Calculate the minimum number of brush strokes with one color that Muna needs to copy a Picouso painting.
Input
The first line contains the number
N. The next line contains
N integers in the range
\(1…N\) indicating the color of each cell in Picouso's painting.
Imprint
Print the minimum number of brush strokes to copy the painting.
Examples
| # |
Input |
Output |
| 1 |
10
1 2 3 4 1 4 3 2 1 6
| 6 |
Explanation
In this example, Mounet can copy the picture like this: (unfilled cells are indicated by color 0).

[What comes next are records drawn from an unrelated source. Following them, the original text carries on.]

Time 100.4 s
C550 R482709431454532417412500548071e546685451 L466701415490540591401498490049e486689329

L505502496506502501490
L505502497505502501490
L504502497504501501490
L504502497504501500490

Initially, the entire array is unfilled:
0 0 0 0 0 0 0 0 0 0
Mune paints the first 9 cells with color 1:
1 1 1 1 1 1 1 1 1 0
Mune paints the interval with color 2:
1 2 2 2 2 2 2 2 1 0
Mune paints the interval with color 3:
1 2 3 3 3 3 3 2 1 0
Mune paints the interval with color 4:
1 2 3 4 4 4 3 2 1 0
Mune paints one cell with color 1:
1 2 3 4 1 4 3 2 1 0
Mune paints the last cell with color 6:
1 2 3 4 1 4 3 2 1 6
Note that on the first stroke of the brush, it was possible to paint over the tenth cell with color 1. It wouldn't change the final state.